Williams notes that the document seems to establish the legal justification under international law for military action against countries that blatantly allow ransomware attacks to continue from within their borders.
The letter also describes how the Dutch government is increasing the digital resilience of the Netherlands. It states that the country is taking various measures within the framework of the National Cyber Security Agenda and its integrated approach to cybercrime.
"In many successful cyberattacks, including ransomware, it appears that basic cybersecurity measures have not been taken sufficiently. In addition, many entrepreneurs, especially in SMEs, do not seem to see themselves as a potential victim of ransomware," Knapen states. "The Digital Trust Center (DTC) of the Ministry of Economic Affairs and Climate is therefore committed to providing information about ransomware, for example by sharing the stories of entrepreneurs who have become victims of ransomware."
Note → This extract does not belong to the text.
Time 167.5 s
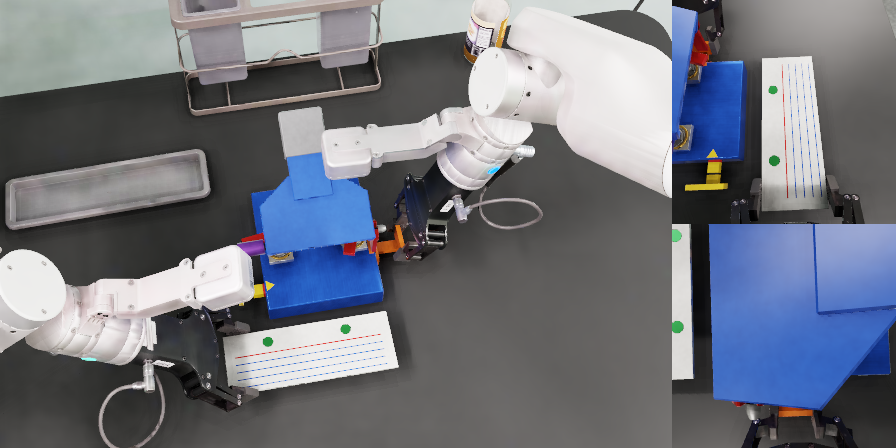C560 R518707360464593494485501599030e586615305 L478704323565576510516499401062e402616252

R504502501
Knapen further warns that a number of cybercriminal groups now possess capabilities that are not inferior to the level of state actors, and the impact of an attack could pose a threat to national security through the deployment of ransomware.
"It has not yet manifested itself in the Netherlands, [however] this threat comes on top of the already existing, continuously increasing threat in the cyber domain," Knapen notes. "The investigative services, the Intelligence and Security Service and the armed forces are as yet insufficiently equipped to take structural action against actors who pose a threat to national security through a ransomware attack.”
And Williams notes, "While I don’t foresee ransomware-related military invasions in the near future, the document sends a strong message for countries simply ignoring actors operating inside their borders. Given the focus on establishing the international law standard, the document may also be intended to spur meaningful conversations at an international level about the ransomware threat."